Fijarse en las cosas le había salvado la vida en más de una ocasión. Y suponía que estaba en deuda con Castillo.


—Fue él quien pidió verme.


—¿Por algo en concreto?


—En realidad, no. Me envió entradas para la fiesta del club Everglades. Por lo que sé, fue solo. Su hijo, Daniel, estaba allí, pero no estaban juntos cuando aparecí. Kunz estaba bebiendo vodka. Demasiado, creo. Quería hablar de trabajo, pero tenía que desahogarse. Dijo que algunos conocidos suyos habían mostrado últimamente mucho interés en su dinero e influencia. Por nuestra conversación deduzco que estaba pensando seriamente en contratar a un guardaespaldas. Le sugerí que hablase con la policía. Debía de ser algo grave, porque al final accedió. Se suponía que debíamos encontrarnos hoy a las dos para hablar de los detalles.


Castillo tomaba nota, alzando la mirada únicamente cuando ella haría una pausa.


—¿Te contó algo más específico?


Paula negó con la cabeza.


—No. —Su expresión distante le fastidió y lanzó una mirada a Pedro—. Estaba preocupado. No se trataba simplemente de la indefinible paranoia típica de la gente de dinero. Estaba verdaderamente preocupado.


—¿Creía que su vida corría peligro?


—Ya sabes, no habló nada de proteger sus pertenencias.

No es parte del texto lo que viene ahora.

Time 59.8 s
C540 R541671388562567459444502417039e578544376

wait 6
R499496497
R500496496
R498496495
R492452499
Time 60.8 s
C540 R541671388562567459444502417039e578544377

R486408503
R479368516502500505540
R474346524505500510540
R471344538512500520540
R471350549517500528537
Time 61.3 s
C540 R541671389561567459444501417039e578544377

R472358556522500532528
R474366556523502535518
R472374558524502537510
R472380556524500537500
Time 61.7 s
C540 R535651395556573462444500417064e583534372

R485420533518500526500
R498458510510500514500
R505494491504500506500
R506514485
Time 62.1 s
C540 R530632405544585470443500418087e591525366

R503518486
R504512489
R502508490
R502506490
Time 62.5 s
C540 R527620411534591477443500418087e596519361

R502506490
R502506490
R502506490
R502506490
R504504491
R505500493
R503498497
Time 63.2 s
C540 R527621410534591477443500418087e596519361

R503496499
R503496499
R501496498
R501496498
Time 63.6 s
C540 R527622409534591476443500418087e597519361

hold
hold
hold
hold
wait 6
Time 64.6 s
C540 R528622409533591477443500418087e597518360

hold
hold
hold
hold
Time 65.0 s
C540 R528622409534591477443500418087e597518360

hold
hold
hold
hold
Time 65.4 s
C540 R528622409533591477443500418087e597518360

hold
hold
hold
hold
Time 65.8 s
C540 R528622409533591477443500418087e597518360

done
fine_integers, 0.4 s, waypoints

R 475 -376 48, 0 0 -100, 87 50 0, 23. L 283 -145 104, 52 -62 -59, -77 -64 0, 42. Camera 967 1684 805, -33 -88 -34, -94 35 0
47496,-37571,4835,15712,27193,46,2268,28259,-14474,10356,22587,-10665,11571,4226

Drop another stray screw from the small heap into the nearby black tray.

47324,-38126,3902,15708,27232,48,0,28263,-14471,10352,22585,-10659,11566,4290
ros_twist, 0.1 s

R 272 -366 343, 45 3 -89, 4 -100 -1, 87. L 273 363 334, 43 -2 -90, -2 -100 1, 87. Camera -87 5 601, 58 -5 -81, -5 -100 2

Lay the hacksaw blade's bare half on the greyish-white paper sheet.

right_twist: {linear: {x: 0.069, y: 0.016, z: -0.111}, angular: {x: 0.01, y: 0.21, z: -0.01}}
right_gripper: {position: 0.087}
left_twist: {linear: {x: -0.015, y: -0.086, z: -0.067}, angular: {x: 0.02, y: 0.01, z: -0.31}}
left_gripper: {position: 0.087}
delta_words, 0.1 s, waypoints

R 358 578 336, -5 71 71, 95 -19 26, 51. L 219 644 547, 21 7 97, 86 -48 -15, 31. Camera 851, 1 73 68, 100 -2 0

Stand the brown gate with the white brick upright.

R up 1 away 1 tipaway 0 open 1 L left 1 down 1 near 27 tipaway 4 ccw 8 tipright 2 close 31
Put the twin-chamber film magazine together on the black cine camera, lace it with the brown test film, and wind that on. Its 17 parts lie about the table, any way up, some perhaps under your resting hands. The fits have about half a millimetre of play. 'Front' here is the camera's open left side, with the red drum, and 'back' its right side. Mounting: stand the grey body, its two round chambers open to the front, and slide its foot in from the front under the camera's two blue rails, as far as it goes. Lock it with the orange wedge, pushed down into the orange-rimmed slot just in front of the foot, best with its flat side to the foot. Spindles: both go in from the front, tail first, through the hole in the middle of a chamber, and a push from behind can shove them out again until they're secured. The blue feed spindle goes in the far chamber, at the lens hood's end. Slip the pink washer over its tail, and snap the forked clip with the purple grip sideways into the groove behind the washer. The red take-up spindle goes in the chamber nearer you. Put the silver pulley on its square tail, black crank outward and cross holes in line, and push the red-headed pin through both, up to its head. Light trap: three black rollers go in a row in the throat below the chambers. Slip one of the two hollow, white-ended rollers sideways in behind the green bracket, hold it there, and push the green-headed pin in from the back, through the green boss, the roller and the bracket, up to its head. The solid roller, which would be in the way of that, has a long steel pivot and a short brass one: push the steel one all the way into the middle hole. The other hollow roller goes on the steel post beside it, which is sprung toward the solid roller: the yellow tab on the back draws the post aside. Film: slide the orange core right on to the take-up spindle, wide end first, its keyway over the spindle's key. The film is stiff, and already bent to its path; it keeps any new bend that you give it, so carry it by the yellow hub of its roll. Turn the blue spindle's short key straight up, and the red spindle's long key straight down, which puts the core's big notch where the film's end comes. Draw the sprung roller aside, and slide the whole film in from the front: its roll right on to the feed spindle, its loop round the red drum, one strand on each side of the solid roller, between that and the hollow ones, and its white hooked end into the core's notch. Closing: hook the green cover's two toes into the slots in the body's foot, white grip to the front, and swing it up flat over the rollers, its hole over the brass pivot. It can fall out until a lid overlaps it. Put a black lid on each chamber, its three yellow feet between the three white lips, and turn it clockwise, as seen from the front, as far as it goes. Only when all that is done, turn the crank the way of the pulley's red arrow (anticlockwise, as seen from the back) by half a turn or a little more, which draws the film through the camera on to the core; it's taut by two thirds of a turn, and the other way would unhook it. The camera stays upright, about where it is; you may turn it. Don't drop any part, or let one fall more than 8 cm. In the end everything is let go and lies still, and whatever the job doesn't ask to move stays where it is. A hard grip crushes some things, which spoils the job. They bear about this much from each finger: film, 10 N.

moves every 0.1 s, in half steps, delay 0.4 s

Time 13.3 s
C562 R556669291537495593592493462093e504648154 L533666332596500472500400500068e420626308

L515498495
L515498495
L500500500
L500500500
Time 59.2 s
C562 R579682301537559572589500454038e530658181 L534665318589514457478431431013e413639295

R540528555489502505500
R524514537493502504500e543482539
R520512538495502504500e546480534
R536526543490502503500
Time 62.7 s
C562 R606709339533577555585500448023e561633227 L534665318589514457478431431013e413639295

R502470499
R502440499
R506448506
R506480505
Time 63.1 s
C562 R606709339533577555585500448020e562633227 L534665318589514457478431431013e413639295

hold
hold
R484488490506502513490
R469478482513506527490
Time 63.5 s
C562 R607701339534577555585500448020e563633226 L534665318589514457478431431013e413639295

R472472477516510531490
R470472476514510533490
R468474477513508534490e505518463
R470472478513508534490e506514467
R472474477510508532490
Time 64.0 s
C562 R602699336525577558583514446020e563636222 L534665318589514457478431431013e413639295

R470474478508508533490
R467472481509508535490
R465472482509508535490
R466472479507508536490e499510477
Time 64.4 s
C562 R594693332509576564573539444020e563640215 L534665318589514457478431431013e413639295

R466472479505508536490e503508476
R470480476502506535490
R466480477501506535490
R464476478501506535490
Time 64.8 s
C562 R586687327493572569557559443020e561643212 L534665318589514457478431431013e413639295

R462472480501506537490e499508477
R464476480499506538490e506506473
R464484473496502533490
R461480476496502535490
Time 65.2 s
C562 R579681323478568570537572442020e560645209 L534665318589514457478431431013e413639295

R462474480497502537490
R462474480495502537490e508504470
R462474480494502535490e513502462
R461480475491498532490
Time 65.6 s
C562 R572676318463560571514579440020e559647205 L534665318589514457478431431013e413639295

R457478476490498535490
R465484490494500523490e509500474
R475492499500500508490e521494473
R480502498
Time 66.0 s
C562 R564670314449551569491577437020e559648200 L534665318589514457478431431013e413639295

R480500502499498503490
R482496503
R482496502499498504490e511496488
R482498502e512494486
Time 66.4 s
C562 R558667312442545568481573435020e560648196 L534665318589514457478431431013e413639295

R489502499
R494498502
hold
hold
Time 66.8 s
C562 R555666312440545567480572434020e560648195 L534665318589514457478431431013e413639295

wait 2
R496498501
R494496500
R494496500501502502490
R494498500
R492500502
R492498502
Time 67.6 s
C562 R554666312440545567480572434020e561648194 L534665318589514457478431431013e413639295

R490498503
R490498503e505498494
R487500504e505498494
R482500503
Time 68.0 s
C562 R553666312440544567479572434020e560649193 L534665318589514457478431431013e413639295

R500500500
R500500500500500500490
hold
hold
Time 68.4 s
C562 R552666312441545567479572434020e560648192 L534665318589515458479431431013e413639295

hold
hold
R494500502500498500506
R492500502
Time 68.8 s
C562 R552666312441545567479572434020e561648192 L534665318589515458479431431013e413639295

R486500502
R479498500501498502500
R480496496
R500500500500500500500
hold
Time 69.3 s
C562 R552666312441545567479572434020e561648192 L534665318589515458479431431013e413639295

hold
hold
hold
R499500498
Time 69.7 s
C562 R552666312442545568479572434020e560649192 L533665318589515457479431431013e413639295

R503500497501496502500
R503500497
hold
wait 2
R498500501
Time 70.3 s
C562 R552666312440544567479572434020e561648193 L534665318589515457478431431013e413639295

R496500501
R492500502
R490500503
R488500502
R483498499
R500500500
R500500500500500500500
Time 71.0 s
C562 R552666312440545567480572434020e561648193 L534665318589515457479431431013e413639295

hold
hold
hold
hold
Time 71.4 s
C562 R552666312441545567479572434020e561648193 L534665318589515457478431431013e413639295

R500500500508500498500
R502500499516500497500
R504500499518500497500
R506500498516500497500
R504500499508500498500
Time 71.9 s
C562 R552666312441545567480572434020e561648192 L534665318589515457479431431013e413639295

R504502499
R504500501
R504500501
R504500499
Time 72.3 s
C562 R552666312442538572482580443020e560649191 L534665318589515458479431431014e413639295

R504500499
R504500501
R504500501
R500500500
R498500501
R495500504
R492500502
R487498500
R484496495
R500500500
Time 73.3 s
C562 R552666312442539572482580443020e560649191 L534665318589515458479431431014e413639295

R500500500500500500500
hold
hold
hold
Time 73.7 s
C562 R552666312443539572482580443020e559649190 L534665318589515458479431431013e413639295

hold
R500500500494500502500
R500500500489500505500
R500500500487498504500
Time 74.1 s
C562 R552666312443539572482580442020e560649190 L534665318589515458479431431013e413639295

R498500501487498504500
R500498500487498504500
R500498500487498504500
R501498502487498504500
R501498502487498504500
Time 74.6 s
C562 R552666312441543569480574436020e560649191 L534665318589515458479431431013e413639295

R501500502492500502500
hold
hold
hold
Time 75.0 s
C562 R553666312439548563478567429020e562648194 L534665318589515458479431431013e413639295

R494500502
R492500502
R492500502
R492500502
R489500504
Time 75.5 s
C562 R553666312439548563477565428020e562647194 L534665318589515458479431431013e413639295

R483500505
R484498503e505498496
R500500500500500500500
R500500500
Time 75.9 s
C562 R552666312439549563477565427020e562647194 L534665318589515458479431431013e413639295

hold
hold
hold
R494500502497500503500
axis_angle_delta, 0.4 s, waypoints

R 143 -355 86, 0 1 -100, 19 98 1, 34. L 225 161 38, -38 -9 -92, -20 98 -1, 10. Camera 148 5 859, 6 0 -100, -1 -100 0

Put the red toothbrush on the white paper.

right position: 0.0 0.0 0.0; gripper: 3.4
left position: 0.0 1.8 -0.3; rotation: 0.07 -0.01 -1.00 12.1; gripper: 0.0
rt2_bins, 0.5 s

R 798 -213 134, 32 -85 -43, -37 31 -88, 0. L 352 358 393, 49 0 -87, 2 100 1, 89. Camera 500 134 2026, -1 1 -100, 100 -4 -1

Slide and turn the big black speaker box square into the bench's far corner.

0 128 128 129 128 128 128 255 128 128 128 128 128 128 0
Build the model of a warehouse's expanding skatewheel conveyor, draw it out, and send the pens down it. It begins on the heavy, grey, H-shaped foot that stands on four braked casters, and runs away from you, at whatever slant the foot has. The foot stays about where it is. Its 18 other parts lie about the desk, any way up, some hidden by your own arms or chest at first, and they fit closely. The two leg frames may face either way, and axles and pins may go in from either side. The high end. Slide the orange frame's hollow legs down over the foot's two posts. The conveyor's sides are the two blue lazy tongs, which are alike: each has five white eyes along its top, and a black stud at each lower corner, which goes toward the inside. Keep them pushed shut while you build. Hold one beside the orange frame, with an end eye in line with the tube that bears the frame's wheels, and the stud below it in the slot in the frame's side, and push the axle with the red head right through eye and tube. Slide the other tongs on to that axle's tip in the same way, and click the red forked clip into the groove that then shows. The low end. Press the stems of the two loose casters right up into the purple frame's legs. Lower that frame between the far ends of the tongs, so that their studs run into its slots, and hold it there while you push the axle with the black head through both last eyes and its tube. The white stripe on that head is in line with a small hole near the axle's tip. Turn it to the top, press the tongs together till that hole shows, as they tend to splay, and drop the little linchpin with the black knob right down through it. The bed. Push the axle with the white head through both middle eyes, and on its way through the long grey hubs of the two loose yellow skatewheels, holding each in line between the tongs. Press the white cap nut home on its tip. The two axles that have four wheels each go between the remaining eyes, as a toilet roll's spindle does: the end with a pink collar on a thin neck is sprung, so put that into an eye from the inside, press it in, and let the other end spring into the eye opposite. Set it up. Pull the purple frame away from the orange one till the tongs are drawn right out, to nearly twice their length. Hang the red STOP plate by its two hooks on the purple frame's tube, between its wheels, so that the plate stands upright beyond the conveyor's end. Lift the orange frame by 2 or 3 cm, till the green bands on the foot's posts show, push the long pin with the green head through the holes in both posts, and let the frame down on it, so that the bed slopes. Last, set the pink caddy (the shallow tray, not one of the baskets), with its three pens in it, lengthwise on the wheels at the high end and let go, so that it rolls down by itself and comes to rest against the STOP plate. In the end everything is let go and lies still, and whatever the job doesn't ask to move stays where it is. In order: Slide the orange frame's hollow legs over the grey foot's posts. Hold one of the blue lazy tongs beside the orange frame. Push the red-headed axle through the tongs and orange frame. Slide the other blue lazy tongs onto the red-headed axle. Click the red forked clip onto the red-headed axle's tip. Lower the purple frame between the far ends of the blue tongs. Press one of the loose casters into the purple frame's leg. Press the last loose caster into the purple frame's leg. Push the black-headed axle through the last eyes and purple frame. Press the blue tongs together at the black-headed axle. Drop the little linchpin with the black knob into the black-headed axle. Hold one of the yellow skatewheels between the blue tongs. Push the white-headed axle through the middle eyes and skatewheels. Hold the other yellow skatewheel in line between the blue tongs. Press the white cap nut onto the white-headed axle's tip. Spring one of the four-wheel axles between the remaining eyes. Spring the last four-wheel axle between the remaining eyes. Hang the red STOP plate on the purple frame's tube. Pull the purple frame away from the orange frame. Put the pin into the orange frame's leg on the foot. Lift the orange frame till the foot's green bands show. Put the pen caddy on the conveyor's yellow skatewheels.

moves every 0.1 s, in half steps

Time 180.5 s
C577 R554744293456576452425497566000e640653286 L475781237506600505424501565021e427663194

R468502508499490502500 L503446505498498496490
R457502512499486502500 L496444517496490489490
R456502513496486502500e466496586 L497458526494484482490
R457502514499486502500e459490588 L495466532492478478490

Fue más sobre tomar medidas preventivas en general. De modo que sí, creo que sospechaba que alguien quería matarle.


—De acuerdo. ¿Algo más?


Tomó aire, esperando que no comenzara a preguntarle sobre sus fuentes.


—Esta mañana le eché un vistazo a sus planos, para prepararme para nuestra cita.


—¿Y bien?


—Contaba con un sistema de seguridad, pero tenía más agujeros que un queso emmental.


—Un trabajo bastante sencillo para un ladrón, ¿no?


Ella dudó. Eso era lo que la tenía preocupada, que sus ex compañeros supusieran que se había convertido en una soplona. Su vida no valdría nada si tal cosa sucedía.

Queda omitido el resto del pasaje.